2013
11-11

# Highways

The island nation of Flatopia is perfectly flat. Unfortunately, Flatopia has no public highways. So the traffic is difficult in Flatopia. The Flatopian government is aware of this problem. They’re planning to build some highways so that it will be possible to drive between any pair of towns without leaving the highway system.

Flatopian towns are numbered from 1 to N. Each highway connects exactly two towns. All highways follow straight lines. All highways can be used in both directions. Highways can freely cross each other, but a driver can only switch between highways at a town that is located at the end of both highways.

The Flatopian government wants to minimize the length of the longest highway to be built. However, they want to guarantee that every town is highway-reachable from every other town.

The first line of input is an integer T, which tells how many test cases followed.

The first line of each case is an integer N (3 <= N <= 500), which is the number of villages. Then come N lines, the i-th of which contains N integers, and the j-th of these N integers is the distance (the distance should be an integer within [1, 65536]) between village i and village j. There is an empty line after each test case.

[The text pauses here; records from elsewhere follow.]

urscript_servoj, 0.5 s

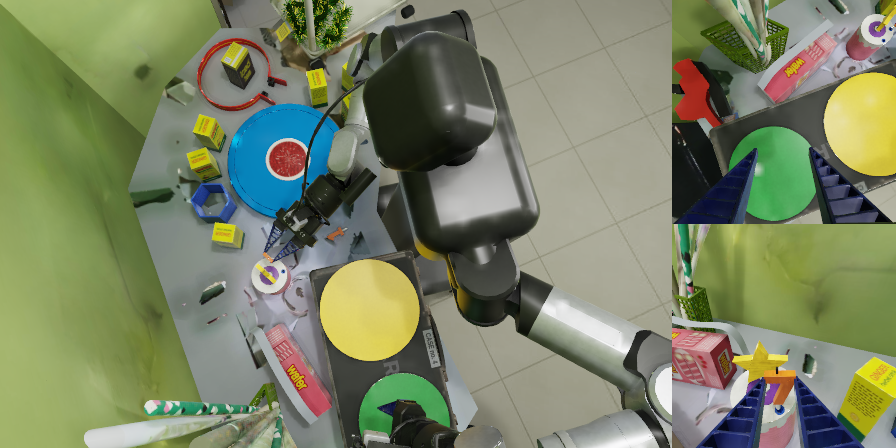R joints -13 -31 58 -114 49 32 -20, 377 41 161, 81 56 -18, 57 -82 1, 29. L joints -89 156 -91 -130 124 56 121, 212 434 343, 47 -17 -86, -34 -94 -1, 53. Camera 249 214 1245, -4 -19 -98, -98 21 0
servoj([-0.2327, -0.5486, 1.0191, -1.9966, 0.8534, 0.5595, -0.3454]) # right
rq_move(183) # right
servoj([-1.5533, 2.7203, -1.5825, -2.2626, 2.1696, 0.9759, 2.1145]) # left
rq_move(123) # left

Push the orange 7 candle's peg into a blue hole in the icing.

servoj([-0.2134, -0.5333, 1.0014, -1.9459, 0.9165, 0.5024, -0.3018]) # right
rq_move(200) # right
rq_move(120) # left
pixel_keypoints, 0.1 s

For each test case, you should output a line contains an integer, which is the length of the longest road to be built such that all the villages are connected, and this value is minimum.

1

3
0 990 692
990 0 179
692 179 0

692


Huge input,scanf is recommended.

//* @author:

import java.util.Scanner;
public class Main{
public static void main(String argvs[]){
int matrix[][];
int Max=65536;
int m,n,t,i,j,k,max_len,count,num,min,point=0;
int temp1[],temp2[],flag[];
Scanner in=new Scanner(System.in);
t=in.nextInt();
for(i=0;i< t;i++){
n=in.nextInt();
matrix=new int[n][n];
flag=new int[n];
for(j=0;j< n;j++)
flag[j]=0;
flag[0]=1;
count=0;
num=0;
min=Max;
max_len=0;
temp1=new int[n*(n-1)/2];
temp2=new int[n*(n-1)/2];
for(j=0;j< n;j++)
for(k=0;k< n;k++)
matrix[j][k]=in.nextInt();
for(j=1;j< n;j++){
temp1[num]=matrix[0][j];
temp2[num]=j;
num++;
}
while(count!=n-1){
for(j=0;j< num;j++)
if(min>temp1[j]&&flag[temp2[j]]==0){
min=temp1[j];
point=j;
}
if(min>max_len) max_len=min;
flag[temp2[point]]=1;
for(j=0;j< n;j++)
if(j!=temp2[point]&&flag[j]==0){
temp1[num]=matrix[temp2[point]][j];
temp2[num]=j;
num++;
}
min=Max;
count++;
}
System.out.println(max_len);
}
}
}

import java.io.*;
public class Main
{
public static void main(String[] args) throws IOException
{
while((w--)!=0)
{
int[][] p=new int[a][a];
int[] key=new int[a];
boolean[] used=new boolean[a];
for(int i=0;i< a;i++)
{
for(int j=0;j< a;j++)
p[i][j]=Integer.parseInt(ss[j]);
}
for(int i=0;i< a;i++)
key[i]=p[i][0];
int ans=0,tag=0,min;
used[0]=true;
for(int i=0;i< a-1;i++)
{
min=99999999;
tag=0;
for(int j=0;j< a;j++)
if(!used[j]&&key[j]< min)
{
min=key[j];
tag=j;
}
if(min>ans) ans=min;
used[tag]=true;
for(int j=0;j< a;j++)
{
if(!used[j]&&p[j][tag]< key[j])
key[j]=p[j][tag];
}
}
System.out.println(ans);
}
}
}

1. Thanks for taking the time to examine this, I really feel strongly about it and love studying a lot more on this topic. If possible, as you acquire experience

2. a是根先忽略掉，递归子树。剩下前缀bejkcfghid和后缀jkebfghicd，分拆的原则的是每个子树前缀和后缀的节点个数是一样的，根节点出现在前缀的第一个，后缀的最后一个。根节点b出现后缀的第四个位置，则第一部分为四个节点，前缀bejk，后缀jkeb，剩下的c出现在后缀的倒数第2个，就划分为cfghi和 fghic，第3部分就为c、c

3. 其实国内大部分公司对算法都不够重视。特别是中小型公司老板根本都不懂技术，也不懂什么是算法，从而也不要求程序员懂什么算法，做程序从来不考虑性能问题，只要页面能显示出来就是好程序，这是国内的现状，很无奈。